Waco Tours last week resumed its river cruise on Lake Brazos and on Monday will relaunch its classic tour downtown that includes stops near Magnolia Market at the Silos, Sixth Street and Webster Avenue. It is welcoming locals to sample the service with a buy-one, get-one-free deal, according to a press release.

“We have sought wisdom, and we are prepared with very specific and thought-through safety procedures as we open up our tours,” co-owner Luke Whyte said in the press release. “We will be limiting our guest capacity on our tours as the safety of our guests and staff is our highest priority.”

To promote its resumption of service, Waco Tours is sponsoring a social media campaign to recognize “Hometown Heroes” during the COVID-19 pandemic.

Nominations can be made through Wednesday on the Waco Tours Instagram account, and the winner chosen by Waco Tours staffers will be announced Friday. The grand prize is a private river cruise catered by Cheddar Box and Andy’s Lemonade valued at $1,500, according to the press release.

Raising Cane’s hires

Raising Cane’s Chicken Fingers, the chain with three locations in Waco, announced it has stared hiring 5,000 new employees at its 500 locations. It also has distributed $2 million to staffers “to show its appreciation for their extraordinary work and sacrifice during the pandemic.”

The $2 million payout is meant to make up for hours crewmembers agreed to forgo early on as the virus gathered steam, according to the press release. Raising Cane’s will open three new restaurants in Texas this month.

Gas prices

Stop the presses. Gasoline prices are rising.

Falling demand and other geopolitical dynamics had caused oil and gasoline prices to tank. But numbers at the pump rose 4 cents per gallon for regular unleaded statewide last week, marking the first increase in more than two months, according to a AAA Texas report Thursday.

The statewide average settled at $1.54, according to AAA. That remains $1.03 less than the statewide norm in early May last year.

Of the major metropolitan areas surveyed, drivers in Midland were paying the most on average at $1.73, while drivers in McAllen were paying the least at $1.40 per gallon. Waco found itself in middle ground at $1.55.

Retail nosedive

A shudder went through the browse-and-buy industry Friday, when the Commerce Department reported retail sales plummeted 16.4% from March to April.
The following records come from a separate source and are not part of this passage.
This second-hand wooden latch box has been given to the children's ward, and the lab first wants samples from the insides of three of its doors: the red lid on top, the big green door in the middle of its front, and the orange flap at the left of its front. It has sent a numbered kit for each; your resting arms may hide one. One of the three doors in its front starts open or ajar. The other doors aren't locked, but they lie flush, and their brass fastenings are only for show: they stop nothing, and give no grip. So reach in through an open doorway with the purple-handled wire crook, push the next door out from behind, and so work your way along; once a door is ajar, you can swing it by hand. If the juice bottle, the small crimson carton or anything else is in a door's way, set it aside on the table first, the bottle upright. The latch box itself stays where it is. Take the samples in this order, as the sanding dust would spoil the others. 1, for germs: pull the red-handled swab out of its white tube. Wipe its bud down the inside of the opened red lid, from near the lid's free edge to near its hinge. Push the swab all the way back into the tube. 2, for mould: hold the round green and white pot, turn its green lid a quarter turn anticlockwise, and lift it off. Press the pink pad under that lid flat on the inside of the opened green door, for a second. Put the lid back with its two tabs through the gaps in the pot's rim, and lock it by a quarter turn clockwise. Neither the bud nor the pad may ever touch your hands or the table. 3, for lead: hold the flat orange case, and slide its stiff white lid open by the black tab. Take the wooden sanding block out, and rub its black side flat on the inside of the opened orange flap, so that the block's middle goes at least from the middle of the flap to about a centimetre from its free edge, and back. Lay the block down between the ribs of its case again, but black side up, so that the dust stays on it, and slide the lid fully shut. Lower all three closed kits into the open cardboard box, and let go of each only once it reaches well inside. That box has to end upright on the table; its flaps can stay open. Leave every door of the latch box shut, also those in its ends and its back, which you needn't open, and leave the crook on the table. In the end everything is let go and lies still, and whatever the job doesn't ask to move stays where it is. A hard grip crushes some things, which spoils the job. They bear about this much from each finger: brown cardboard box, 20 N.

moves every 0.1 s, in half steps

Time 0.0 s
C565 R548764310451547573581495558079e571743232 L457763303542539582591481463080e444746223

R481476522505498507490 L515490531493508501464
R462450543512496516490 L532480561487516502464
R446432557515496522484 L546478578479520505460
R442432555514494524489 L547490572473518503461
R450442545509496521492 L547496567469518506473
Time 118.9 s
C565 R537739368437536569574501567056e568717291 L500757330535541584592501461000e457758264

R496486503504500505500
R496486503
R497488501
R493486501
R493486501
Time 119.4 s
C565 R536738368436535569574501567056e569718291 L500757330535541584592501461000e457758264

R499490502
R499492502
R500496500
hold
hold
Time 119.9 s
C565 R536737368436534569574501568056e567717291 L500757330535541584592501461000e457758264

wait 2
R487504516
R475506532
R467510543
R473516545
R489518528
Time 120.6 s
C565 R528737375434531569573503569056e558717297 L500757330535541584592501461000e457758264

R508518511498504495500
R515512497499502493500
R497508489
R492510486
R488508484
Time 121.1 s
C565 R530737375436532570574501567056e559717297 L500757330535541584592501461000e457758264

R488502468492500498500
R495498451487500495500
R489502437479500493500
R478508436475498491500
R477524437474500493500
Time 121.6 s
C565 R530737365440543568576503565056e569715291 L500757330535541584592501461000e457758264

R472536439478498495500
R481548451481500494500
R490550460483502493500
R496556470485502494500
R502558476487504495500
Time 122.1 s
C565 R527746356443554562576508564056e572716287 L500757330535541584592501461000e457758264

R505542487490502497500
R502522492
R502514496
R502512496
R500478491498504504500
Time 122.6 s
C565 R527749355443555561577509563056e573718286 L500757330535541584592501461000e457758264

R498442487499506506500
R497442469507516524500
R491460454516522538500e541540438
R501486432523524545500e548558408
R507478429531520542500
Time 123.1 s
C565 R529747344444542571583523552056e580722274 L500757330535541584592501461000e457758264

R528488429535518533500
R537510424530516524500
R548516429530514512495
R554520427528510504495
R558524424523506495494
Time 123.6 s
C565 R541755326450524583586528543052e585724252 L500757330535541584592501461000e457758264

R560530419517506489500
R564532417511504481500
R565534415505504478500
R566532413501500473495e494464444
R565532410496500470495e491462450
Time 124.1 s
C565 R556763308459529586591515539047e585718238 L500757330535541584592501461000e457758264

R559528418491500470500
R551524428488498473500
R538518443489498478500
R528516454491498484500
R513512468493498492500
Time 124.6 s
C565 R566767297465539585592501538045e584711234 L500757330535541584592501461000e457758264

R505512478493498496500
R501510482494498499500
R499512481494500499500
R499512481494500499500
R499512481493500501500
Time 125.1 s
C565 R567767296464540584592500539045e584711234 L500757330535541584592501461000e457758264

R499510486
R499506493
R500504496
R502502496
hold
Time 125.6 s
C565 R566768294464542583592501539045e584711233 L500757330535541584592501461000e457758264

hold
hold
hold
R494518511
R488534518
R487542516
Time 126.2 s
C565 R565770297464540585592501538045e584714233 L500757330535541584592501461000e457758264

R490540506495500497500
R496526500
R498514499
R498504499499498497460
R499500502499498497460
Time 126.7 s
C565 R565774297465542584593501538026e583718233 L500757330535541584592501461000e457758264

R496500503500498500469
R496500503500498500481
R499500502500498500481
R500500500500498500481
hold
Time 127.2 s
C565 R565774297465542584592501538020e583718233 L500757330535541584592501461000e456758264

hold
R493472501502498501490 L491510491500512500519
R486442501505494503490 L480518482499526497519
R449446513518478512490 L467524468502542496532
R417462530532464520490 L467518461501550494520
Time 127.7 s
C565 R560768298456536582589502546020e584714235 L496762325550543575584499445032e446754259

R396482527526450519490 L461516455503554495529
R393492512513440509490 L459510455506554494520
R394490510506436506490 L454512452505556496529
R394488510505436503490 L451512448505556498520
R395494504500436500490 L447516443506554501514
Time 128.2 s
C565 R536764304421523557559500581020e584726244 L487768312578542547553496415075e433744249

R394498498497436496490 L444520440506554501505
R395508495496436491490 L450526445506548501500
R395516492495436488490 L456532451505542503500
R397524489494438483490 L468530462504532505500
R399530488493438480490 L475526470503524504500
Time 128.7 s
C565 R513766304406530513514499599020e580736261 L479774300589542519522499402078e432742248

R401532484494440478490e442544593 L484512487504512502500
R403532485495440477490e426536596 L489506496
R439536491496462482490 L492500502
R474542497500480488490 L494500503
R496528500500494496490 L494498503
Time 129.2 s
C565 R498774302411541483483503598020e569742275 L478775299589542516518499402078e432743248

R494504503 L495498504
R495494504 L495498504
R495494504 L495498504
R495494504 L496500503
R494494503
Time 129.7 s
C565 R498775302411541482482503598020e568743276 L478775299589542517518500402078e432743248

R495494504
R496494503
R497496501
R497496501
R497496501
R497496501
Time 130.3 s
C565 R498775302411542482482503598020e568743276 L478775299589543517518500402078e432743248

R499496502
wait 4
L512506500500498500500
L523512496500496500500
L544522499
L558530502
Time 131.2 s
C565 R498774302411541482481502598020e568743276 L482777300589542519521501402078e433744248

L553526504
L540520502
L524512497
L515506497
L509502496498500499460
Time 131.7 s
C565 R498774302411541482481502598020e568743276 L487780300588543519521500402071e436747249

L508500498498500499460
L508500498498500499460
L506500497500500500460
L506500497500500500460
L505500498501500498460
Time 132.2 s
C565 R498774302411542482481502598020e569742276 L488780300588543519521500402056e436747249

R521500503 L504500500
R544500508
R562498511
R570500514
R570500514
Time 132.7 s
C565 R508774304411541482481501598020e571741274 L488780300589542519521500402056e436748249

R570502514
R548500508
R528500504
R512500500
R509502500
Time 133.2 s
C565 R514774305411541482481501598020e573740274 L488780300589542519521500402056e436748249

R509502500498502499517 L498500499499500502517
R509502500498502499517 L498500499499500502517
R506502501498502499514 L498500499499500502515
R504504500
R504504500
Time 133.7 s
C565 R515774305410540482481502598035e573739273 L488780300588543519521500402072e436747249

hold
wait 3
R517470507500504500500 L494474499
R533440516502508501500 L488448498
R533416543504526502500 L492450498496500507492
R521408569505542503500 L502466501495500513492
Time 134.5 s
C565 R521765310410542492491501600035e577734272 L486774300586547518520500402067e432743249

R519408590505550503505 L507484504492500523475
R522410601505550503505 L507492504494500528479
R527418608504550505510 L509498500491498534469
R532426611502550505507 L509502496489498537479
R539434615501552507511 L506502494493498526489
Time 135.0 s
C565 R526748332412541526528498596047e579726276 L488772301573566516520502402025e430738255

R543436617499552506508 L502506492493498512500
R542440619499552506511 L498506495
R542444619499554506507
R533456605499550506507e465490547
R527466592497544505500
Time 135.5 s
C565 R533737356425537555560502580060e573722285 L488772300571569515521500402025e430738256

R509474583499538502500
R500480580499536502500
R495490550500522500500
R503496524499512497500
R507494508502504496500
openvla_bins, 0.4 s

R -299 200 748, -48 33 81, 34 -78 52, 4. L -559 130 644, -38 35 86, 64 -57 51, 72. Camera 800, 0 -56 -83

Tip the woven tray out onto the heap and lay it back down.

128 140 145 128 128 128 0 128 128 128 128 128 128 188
The monthly decline nearly doubled the previous record drop of 8.3%, occurring just a month earlier, according to an Associated Press report.

Declines spread across all sectors: automobiles, 13%; furniture stores, 59%; electronics and appliance stores, more than 60%; clothing stores, 79%; department stores, 29%; and restaurants, 30%, despite efforts to soften the blow to the bottom line by pushing takeout and delivery.

Holding their own were retailers of building materials, which saw a meager decline of about 3%, which is not surprising if weekend crowds at Lowe’s on New Road and Home Depot on Waco Drive reflect national trends.

Struggling iconic retailer J.C. Penney filed for Chapter 11 bankruptcy protection Friday and hinted at permanent store closings.

Locally, Pat Farrar, who tracks retail trends locally as a commercial real estate agent, said he is noticing a subtle shift from despair to optimism.

He continues to work with a prospect interested in taking 50,000 square feet of commercial space locally, though he held off on revealing specifics.